Your body isn’t broken — it’s just trying too hard to protect you.
Once you understand why, you can finally help it relax.

It may sound strange, but in a way, doctors who once said fibromyalgia was “in your head” weren’t entirely wrong — just profoundly misunderstood.


Because technically, fibromyalgia does start in the head — not in your imagination, but in the central nervous system: the brain and spinal cord that process pain and control the body’s automatic responses.

Think of this system as having two gears:

  • fight or flight (the gas pedal),
  • rest and digest (the brake).

This system is designed to protect you. In moments of danger, it gives you a burst of strength — tightening muscles, sharpening focus, and flooding your body with energy to fight or flee. But it’s meant to be temporary, like an emergency mode.

 

In healthy bodies, these gears shift naturally. When danger passes, the brake engages — muscles relax, blood flow improves, and the body resets.

But in fibromyalgia, that system gets stuck on high alert.
The gas pedal stays pressed down constantly, even when there’s no threat. Your body lives in survival mode 24/7 — diverting blood and oxygen away from digestion, hormone balance, and deep sleep. The result is fatigue, brain fog, and that awful “crashed before the day even starts” feeling.

 

Worse, when the brain is stuck on high alert, it can actually flip how pain is processed. A short burst of stress can dull pain — but chronic stress makes pain louder. That’s the cruel paradox of fibromyalgia: the same system meant to protect you becomes the one keeping you in pain.

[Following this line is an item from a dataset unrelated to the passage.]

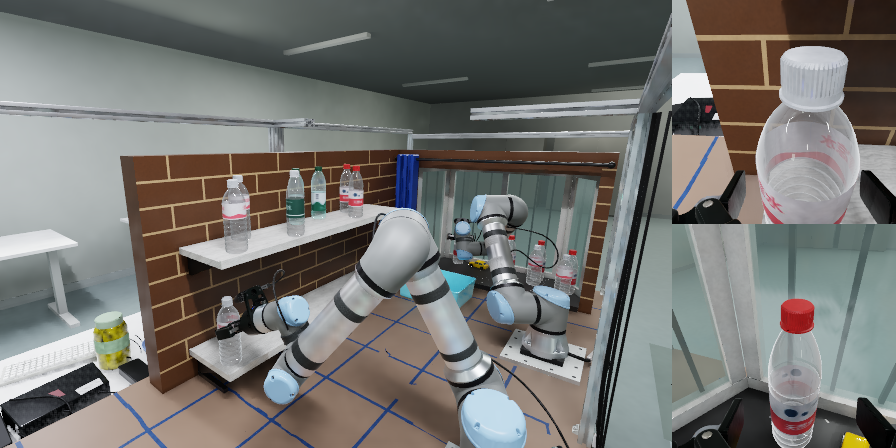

And when your body believes it’s fighting for survival 24/7, there’s little energy left for anything else.
The result is a vicious cycle:
tensionpain poor sleepmore tensionmore pain.

This raises a bigger question: 
Why does this cycle start? 

Why does it continue without an injury or clear trigger? 

Recent research shows the answer is more complex than expected.

But Why Does the Nervous System Get Stuck in the First Place?

Your fight-or-flight response is on high alert. This keeps your body in survival mode. But why does it get stuck, and why does it persist? 

This has puzzled researchers for years. 

Recent discoveries show the answer isn't simple.

 

Fibromyalgia isn't just one problem. 

It affects three linked systems that break down together. Each system prevents the others from healing.

THE THREE-SYSTEM BREAKDOWN

System 1: Sympathetic Nervous System Stuck "On"

 

Earlier, we talked about how your body's "fight or flight" response can get stuck.

But what keeps it locked there? Here are the biological locks:

 

  • Sleep Deprivation: Lack of sleep stops the daily reset that should turn off sympathetic activation.
     
  • Flattened Cortisol Rhythm: Your stress hormone pattern becomes abnormal, causing constant low-level stress.
     
  • Chronic sympathetic activation primes your immune system. It keeps making inflammatory signals and antibodies.
     
  • Loss of Regulatory Control: Fewer regulatory T cells (Tregs) mean the immune system can attack your own tissues freely. (A. Globig et al., 2023)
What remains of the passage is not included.